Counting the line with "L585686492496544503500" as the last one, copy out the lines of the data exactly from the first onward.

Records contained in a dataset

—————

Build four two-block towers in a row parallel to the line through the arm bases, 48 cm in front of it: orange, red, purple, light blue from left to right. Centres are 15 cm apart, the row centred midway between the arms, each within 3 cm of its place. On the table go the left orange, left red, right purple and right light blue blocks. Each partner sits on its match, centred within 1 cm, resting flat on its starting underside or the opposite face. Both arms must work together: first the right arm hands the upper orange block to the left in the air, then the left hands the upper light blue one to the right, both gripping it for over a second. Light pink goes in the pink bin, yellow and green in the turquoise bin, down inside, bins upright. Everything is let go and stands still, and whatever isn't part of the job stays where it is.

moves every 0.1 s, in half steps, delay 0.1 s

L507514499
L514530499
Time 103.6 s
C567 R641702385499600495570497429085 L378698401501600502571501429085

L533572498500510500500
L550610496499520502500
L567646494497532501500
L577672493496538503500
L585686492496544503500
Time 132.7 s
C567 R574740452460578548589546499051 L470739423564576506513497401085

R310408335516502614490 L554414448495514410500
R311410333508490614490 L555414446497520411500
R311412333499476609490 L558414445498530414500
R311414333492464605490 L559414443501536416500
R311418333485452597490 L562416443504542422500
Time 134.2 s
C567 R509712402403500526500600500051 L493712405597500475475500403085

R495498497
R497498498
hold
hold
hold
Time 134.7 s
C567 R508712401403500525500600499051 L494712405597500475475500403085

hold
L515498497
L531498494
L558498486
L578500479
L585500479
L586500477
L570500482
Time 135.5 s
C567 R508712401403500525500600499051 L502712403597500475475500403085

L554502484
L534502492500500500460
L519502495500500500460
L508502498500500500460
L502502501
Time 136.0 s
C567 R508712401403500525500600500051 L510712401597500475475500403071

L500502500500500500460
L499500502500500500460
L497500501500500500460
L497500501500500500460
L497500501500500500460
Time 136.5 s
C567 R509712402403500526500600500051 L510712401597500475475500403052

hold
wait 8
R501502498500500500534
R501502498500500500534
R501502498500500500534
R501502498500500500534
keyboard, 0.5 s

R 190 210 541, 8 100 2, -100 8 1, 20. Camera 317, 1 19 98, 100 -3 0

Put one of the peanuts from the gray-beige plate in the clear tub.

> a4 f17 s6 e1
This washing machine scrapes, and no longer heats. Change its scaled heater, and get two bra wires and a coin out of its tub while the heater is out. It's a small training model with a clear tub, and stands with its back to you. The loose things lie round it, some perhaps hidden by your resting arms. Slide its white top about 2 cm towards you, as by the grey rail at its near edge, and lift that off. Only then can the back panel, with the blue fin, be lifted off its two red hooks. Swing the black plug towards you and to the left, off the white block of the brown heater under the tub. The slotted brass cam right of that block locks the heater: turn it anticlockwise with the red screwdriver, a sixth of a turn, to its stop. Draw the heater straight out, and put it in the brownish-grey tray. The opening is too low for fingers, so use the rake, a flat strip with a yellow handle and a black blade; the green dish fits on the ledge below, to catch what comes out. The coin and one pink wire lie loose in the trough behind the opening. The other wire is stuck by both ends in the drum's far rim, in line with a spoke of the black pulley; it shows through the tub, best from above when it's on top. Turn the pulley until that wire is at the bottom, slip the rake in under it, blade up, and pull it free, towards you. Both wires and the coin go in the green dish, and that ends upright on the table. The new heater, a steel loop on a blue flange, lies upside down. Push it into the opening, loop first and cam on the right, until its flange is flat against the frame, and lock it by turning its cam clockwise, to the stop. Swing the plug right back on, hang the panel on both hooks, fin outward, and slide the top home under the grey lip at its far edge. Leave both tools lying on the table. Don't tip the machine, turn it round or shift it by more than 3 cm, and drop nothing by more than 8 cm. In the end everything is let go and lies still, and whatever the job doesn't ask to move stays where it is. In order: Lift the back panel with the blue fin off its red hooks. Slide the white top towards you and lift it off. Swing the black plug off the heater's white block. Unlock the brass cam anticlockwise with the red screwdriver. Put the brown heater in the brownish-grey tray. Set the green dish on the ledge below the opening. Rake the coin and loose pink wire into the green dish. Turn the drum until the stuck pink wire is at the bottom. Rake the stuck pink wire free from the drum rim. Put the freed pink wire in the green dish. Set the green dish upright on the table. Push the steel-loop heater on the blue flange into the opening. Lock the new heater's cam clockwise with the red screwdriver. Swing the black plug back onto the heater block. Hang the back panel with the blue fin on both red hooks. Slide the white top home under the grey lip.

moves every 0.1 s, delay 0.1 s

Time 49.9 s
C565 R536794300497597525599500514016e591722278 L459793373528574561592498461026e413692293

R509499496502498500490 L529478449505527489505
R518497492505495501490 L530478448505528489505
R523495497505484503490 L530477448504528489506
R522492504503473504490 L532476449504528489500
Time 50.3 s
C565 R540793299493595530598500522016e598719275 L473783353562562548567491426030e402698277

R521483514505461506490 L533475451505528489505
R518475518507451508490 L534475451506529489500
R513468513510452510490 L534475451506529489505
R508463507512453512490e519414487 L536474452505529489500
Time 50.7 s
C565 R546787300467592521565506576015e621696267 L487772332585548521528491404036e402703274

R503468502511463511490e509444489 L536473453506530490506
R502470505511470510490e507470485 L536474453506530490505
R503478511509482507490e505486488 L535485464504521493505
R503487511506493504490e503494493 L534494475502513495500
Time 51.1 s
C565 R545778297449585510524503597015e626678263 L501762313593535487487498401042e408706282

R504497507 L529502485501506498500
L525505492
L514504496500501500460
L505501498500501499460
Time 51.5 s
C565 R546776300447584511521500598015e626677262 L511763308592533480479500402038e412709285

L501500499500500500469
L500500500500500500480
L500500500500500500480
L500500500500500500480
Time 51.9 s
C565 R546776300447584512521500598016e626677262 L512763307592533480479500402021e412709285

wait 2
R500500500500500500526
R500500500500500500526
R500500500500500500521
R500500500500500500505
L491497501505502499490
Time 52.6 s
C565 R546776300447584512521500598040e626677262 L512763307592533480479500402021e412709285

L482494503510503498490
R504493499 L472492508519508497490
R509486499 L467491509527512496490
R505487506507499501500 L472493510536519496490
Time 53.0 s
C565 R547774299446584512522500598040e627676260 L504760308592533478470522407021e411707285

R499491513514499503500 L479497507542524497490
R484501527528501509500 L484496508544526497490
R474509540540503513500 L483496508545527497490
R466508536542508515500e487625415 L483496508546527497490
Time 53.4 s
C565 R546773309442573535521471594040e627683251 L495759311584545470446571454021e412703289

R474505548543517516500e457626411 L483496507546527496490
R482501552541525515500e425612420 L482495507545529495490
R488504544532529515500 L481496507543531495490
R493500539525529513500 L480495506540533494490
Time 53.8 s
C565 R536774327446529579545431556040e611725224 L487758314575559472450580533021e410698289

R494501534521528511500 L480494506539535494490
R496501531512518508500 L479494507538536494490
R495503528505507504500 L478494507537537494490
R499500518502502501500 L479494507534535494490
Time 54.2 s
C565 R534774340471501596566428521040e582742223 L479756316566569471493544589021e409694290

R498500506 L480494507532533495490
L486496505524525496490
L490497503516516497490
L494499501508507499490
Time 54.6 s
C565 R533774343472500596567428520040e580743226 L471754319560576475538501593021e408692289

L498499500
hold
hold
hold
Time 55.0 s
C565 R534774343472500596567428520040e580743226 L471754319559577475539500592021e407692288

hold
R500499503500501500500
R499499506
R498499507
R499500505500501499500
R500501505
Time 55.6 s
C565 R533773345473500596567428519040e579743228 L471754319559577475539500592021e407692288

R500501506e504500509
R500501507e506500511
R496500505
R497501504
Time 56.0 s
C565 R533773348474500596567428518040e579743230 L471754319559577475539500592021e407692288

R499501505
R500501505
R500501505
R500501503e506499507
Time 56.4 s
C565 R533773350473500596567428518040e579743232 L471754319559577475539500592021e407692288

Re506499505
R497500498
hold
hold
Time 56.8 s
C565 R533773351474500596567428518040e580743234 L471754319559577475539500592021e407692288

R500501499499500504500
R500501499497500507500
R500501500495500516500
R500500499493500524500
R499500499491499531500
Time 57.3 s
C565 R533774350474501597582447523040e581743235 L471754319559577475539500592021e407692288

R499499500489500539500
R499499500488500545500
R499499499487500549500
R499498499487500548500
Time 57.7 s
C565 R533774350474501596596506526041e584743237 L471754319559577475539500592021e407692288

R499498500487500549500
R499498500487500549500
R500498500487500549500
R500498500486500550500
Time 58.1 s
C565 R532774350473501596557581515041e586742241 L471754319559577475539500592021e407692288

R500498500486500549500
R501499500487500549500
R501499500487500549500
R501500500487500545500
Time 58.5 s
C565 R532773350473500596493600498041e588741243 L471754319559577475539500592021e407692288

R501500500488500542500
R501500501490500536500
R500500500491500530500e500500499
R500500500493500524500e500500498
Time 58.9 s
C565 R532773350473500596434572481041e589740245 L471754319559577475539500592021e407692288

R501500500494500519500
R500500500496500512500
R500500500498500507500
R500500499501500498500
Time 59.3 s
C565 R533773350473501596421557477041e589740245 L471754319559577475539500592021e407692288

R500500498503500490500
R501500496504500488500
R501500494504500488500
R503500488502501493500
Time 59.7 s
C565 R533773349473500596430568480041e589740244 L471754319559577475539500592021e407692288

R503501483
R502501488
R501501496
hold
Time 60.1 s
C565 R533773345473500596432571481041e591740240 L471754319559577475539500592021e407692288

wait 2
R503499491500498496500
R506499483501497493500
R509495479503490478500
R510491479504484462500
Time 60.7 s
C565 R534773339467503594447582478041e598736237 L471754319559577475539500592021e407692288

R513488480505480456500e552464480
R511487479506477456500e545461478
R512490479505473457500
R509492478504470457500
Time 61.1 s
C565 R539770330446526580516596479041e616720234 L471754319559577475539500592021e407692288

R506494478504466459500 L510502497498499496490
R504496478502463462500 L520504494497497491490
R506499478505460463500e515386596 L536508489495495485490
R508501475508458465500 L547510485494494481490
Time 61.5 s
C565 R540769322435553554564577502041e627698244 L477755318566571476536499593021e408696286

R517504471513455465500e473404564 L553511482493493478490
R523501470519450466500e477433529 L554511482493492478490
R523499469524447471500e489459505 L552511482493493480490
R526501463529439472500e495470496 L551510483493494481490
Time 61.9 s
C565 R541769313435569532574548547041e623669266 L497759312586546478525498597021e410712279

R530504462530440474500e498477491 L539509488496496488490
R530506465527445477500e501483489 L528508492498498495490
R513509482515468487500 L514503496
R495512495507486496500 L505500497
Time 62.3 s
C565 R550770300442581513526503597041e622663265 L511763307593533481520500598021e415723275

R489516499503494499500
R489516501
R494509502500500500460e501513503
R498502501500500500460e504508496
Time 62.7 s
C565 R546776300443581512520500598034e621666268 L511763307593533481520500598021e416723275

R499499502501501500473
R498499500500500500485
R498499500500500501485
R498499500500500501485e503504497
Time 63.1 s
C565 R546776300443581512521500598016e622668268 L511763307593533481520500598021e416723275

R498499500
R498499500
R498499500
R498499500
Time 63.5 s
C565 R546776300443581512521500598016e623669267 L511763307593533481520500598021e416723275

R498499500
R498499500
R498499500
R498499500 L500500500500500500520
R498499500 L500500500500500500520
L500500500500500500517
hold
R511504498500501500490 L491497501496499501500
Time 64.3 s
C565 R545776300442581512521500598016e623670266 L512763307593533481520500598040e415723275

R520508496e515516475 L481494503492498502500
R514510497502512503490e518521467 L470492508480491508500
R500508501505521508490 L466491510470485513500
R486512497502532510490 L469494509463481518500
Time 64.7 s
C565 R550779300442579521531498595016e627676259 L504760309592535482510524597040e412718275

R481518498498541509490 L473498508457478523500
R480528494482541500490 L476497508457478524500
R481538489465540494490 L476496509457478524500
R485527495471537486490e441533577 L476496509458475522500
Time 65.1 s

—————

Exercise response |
Build four two-block towers in a row parallel to the line through the arm bases, 48 cm in front of it: orange, red, purple, light blue from left to right. Centres are 15 cm apart, the row centred midway between the arms, each within 3 cm of its place. On the table go the left orange, left red, right purple and right light blue blocks. Each partner sits on its match, centred within 1 cm, resting flat on its starting underside or the opposite face. Both arms must work together: first the right arm hands the upper orange block to the left in the air, then the left hands the upper light blue one to the right, both gripping it for over a second. Light pink goes in the pink bin, yellow and green in the turquoise bin, down inside, bins upright. Everything is let go and stands still, and whatever isn't part of the job stays where it is.

moves every 0.1 s, in half steps, delay 0.1 s

L507514499
L514530499
Time 103.6 s
C567 R641702385499600495570497429085 L378698401501600502571501429085

L533572498500510500500
L550610496499520502500
L567646494497532501500
L577672493496538503500
L585686492496544503500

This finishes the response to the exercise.